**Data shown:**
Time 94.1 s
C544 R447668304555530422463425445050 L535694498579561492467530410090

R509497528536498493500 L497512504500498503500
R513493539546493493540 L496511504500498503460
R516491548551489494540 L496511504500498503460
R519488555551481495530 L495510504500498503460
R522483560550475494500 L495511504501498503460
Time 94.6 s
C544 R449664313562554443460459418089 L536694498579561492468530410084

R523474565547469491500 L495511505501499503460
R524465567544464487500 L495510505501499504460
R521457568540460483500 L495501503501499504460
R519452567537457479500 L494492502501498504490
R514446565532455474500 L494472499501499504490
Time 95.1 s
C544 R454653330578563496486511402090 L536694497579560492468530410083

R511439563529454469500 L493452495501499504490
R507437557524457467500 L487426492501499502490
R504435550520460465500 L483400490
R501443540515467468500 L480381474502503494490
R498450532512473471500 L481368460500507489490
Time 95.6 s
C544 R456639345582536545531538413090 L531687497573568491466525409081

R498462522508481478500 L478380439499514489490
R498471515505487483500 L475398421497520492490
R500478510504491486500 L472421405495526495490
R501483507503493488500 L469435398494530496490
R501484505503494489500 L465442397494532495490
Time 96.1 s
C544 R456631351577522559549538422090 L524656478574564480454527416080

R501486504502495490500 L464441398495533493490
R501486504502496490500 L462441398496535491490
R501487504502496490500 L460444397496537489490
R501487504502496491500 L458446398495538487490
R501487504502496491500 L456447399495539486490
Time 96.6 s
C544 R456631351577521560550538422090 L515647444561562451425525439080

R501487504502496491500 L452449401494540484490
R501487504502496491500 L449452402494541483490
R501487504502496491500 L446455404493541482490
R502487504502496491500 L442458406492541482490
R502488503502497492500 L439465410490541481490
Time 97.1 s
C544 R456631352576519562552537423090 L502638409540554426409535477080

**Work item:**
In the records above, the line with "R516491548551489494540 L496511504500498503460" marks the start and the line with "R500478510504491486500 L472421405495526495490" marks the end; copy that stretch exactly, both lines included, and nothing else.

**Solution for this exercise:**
R516491548551489494540 L496511504500498503460
R519488555551481495530 L495510504500498503460
R522483560550475494500 L495511504501498503460
Time 94.6 s
C544 R449664313562554443460459418089 L536694498579561492468530410084

R523474565547469491500 L495511505501499503460
R524465567544464487500 L495510505501499504460
R521457568540460483500 L495501503501499504460
R519452567537457479500 L494492502501498504490
R514446565532455474500 L494472499501499504490
Time 95.1 s
C544 R454653330578563496486511402090 L536694497579560492468530410083

R511439563529454469500 L493452495501499504490
R507437557524457467500 L487426492501499502490
R504435550520460465500 L483400490
R501443540515467468500 L480381474502503494490
R498450532512473471500 L481368460500507489490
Time 95.6 s
C544 R456639345582536545531538413090 L531687497573568491466525409081

R498462522508481478500 L478380439499514489490
R498471515505487483500 L475398421497520492490
R500478510504491486500 L472421405495526495490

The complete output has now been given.